I break the silence, `I'm sorry it took so long to tell you.'
`It's okay, it didn't seem like an easy thing to say.'
`I'm sorry for all the things I lied about, like schools and why we couldn't meet and shit.'
`You had. . . reasons, it's. . . it'll be alright. How come. . . how come you have to be, y'know, not you at school?'
I stare at the duvet I'm twisting between my fingers, `They said I had to go as boy because it's what my birth certificate says. Mum tried to make them be reasonable but. . . '
`So that's what you meant, about not being able to be you?'
I nod. I feel like I need to explain more, like I have more things to say sorry for but I feel all dried up, I can't think properly. Link puts his hand over mine,
`Does anyone else at school now?'
`Just Mallon. I told her on Tuesday because, because I was planning on. . . coming out. . . to you. . . today so I-I wanted it to just be us here and. . .I'm so sorry '
`You can stop apologising, you haven't done anything to say sorry for-'
`But-'
`No more sorries, I mean it.'
I open my mouth and then close it before any noise comes out because we both know it was going to be another sorry. Link carries on talking before I have the chance to slip another apology in.

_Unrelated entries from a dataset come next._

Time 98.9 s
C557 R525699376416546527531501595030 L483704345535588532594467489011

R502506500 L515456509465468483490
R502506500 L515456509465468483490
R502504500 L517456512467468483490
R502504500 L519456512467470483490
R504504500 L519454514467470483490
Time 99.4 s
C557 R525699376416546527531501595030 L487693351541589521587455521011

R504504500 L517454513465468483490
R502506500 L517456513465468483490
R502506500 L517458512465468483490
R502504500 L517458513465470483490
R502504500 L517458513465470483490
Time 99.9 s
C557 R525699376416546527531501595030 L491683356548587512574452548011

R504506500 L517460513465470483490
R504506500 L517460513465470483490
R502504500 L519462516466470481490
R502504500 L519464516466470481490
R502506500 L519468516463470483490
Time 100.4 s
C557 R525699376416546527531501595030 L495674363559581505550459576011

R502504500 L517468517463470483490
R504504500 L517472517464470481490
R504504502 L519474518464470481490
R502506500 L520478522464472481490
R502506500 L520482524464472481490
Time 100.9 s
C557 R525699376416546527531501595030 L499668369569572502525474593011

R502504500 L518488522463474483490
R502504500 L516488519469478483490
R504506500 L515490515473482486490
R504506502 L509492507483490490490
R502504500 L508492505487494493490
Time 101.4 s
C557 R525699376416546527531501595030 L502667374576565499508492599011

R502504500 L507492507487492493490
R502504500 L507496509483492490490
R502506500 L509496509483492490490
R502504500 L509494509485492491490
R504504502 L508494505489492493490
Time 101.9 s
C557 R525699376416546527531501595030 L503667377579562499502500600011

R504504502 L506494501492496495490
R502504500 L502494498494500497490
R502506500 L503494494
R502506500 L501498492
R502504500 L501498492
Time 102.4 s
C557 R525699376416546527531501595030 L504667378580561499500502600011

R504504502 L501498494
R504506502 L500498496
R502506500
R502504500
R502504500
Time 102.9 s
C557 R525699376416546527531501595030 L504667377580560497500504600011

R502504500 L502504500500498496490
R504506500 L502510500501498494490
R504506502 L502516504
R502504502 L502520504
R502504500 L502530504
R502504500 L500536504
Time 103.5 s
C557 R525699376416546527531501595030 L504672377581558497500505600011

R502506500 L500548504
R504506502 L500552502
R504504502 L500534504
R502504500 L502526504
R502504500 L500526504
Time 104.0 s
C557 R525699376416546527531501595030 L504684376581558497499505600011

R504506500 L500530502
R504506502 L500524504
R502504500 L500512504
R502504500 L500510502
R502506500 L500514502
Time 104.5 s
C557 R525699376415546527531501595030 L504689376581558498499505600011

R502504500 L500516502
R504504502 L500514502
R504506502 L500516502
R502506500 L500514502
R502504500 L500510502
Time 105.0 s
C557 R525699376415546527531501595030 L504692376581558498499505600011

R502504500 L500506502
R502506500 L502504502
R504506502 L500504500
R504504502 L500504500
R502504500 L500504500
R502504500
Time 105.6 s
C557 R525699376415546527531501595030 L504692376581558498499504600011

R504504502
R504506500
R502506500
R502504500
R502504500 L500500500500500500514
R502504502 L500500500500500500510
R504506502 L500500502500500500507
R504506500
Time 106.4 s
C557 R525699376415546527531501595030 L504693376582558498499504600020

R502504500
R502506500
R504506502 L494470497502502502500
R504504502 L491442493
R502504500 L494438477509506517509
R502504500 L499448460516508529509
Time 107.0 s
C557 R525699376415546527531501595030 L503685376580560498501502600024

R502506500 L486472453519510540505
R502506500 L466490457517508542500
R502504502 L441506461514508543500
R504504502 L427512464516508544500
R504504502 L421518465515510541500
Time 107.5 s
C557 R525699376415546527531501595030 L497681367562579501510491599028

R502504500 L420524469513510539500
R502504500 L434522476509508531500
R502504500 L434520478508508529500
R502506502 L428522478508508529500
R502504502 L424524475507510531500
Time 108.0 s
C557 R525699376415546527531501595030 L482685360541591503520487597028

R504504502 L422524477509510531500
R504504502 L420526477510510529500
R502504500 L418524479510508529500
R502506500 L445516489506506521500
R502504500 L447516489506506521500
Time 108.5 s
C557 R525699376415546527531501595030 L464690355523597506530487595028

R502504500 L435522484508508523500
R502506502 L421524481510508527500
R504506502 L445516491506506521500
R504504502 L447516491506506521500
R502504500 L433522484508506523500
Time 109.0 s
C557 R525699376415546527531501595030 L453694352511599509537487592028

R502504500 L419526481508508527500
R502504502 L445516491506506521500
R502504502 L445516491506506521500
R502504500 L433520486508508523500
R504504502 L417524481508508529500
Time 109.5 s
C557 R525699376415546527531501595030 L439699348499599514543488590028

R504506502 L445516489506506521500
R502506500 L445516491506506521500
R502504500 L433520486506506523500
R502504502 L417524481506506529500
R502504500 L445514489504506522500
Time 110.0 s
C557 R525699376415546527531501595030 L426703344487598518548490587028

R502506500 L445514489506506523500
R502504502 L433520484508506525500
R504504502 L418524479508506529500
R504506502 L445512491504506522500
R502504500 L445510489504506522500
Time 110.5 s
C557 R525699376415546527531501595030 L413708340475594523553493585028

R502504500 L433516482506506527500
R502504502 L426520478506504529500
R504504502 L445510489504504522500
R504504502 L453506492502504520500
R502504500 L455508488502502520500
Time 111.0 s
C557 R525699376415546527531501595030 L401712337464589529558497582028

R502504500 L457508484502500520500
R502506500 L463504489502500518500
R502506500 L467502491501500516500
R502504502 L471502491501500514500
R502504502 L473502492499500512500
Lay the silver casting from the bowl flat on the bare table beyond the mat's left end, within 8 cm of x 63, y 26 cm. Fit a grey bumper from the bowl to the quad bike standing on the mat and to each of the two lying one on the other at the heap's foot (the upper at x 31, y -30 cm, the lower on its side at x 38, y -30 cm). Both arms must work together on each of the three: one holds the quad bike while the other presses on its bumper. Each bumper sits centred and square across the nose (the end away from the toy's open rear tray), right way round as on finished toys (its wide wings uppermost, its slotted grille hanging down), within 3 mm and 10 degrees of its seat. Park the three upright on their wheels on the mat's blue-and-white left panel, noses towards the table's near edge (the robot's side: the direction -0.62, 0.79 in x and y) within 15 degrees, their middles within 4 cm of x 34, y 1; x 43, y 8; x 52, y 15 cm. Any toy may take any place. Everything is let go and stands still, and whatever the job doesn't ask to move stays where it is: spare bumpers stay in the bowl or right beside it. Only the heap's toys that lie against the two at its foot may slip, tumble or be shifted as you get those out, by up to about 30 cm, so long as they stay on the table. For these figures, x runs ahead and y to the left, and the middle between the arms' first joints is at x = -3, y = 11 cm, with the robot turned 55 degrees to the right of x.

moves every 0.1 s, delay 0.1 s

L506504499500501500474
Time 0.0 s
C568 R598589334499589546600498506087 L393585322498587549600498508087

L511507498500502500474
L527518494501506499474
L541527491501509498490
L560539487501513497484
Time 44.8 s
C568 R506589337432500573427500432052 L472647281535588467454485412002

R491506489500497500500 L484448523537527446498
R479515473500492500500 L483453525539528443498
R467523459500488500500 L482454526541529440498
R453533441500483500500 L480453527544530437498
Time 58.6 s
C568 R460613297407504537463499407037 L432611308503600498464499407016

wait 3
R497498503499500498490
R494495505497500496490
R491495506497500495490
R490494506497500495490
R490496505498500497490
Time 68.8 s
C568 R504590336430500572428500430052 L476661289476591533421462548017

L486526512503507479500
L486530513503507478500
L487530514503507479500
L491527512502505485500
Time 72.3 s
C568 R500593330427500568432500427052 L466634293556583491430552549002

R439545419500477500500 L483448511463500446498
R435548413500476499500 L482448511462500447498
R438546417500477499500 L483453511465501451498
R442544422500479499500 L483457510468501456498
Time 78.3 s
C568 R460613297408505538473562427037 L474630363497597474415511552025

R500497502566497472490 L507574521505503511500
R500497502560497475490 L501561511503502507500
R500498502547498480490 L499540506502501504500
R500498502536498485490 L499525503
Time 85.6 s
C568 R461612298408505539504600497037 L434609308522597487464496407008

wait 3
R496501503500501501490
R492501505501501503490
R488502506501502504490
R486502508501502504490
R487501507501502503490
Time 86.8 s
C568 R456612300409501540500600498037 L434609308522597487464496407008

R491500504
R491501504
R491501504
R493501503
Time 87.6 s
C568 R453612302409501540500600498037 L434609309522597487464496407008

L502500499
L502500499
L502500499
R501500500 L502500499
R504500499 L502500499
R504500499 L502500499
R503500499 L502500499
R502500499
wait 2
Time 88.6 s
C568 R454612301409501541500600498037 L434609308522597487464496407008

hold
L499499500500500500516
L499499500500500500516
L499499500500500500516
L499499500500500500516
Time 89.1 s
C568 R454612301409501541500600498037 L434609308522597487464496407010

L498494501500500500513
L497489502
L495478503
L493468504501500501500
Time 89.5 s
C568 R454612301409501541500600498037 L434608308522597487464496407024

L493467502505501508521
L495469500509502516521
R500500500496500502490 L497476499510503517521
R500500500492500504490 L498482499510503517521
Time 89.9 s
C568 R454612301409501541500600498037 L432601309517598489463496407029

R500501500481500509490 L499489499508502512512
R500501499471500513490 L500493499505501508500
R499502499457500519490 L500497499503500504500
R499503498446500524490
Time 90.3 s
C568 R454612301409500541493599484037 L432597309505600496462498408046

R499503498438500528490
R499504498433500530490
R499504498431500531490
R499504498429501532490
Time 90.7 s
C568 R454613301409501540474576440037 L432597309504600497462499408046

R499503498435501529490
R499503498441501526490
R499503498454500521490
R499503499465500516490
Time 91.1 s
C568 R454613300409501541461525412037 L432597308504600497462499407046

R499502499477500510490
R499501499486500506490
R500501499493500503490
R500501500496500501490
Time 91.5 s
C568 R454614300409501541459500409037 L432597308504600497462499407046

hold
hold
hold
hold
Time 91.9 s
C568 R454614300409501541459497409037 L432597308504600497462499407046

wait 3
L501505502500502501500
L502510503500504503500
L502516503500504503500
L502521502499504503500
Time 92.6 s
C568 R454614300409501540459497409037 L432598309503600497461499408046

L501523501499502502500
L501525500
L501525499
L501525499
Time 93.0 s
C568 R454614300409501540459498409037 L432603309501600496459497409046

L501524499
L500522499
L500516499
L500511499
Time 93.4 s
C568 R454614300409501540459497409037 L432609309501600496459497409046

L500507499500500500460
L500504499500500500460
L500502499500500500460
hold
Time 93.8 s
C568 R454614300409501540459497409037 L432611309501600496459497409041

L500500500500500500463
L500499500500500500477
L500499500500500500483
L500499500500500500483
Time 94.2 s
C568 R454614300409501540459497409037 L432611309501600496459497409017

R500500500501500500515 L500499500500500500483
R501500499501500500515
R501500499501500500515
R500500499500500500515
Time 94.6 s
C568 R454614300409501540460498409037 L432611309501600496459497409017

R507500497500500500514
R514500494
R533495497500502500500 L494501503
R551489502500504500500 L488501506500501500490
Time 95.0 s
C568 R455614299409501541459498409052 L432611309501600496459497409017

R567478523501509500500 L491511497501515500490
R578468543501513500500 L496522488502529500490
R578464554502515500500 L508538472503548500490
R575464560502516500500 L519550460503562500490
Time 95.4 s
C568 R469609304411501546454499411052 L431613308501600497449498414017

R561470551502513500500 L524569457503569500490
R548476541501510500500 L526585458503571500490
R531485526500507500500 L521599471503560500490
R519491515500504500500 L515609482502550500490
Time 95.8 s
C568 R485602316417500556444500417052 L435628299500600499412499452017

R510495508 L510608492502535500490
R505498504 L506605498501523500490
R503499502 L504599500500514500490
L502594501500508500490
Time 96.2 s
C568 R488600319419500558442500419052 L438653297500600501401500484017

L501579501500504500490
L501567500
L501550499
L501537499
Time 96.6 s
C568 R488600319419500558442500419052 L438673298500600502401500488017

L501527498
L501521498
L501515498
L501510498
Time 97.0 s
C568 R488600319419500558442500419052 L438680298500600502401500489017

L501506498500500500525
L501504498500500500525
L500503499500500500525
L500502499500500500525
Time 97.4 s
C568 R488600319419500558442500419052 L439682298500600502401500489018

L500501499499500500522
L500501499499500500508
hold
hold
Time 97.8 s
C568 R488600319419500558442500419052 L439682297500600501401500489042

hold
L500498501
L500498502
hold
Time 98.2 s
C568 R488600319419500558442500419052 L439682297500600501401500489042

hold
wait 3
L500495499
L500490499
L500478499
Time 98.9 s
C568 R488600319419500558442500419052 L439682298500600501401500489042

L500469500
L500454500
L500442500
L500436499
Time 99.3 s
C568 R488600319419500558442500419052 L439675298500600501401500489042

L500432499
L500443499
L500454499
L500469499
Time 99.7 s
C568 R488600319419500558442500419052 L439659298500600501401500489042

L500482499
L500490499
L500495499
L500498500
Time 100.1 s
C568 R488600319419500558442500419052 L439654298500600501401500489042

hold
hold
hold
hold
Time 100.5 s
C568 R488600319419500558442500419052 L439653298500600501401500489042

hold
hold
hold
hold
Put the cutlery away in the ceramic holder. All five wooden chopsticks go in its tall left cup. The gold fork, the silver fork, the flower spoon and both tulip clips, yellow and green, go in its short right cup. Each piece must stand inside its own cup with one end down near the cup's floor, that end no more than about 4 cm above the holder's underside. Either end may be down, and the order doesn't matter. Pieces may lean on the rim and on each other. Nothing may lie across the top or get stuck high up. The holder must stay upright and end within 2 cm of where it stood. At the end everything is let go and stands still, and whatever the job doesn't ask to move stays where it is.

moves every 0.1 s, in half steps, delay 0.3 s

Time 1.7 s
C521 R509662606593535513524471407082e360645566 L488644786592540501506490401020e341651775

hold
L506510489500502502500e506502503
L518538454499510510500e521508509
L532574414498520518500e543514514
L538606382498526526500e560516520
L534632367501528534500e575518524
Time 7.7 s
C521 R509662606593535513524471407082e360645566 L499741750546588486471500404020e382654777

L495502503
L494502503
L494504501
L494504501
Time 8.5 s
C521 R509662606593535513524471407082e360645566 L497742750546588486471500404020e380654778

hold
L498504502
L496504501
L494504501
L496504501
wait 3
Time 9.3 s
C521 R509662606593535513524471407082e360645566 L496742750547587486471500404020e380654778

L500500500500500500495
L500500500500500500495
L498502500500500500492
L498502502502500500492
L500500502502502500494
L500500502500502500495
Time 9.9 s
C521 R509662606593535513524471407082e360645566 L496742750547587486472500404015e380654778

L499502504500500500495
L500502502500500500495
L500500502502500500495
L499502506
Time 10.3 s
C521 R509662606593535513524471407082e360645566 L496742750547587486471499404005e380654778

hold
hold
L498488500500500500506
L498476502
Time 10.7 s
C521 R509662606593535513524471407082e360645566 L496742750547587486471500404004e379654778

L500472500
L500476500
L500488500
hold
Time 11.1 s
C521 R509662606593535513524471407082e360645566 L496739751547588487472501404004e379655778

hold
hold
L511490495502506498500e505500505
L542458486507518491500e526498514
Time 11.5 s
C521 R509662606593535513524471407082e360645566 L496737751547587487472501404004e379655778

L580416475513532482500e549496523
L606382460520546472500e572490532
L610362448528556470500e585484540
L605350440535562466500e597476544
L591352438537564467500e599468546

`Well, now you have me and Mallon at school and, if you wanted to tell them, Anju and Kafei and so even if they make you not be you we'll do whatever you need us to so it feels less shit okay?'
`Okay.'
`Now, cup of tea?'
`Cup of tea' vigorous nodding ensues.
He smiles and stands up, `It's really good to finally meet you Zelda.'
Thanks for sticking with me on this. A few things; the rainbow butt mug exists and I want one (Google Kawaii Pastel Butt Pattern Mug and you'll find it), Truce and Let The River In are both on Youtube and I recommend having a listen. I also want to say that this draws from my own experience with gender dysphoria and if this has caused anyone any distress then I am immeasurable sorry for that. What I was going for with this fic was to take the Zelda and Sheik are one person and turn it around a bit (it's also been a bit of catharsis on a couple of bad days). I hope you found it interesting.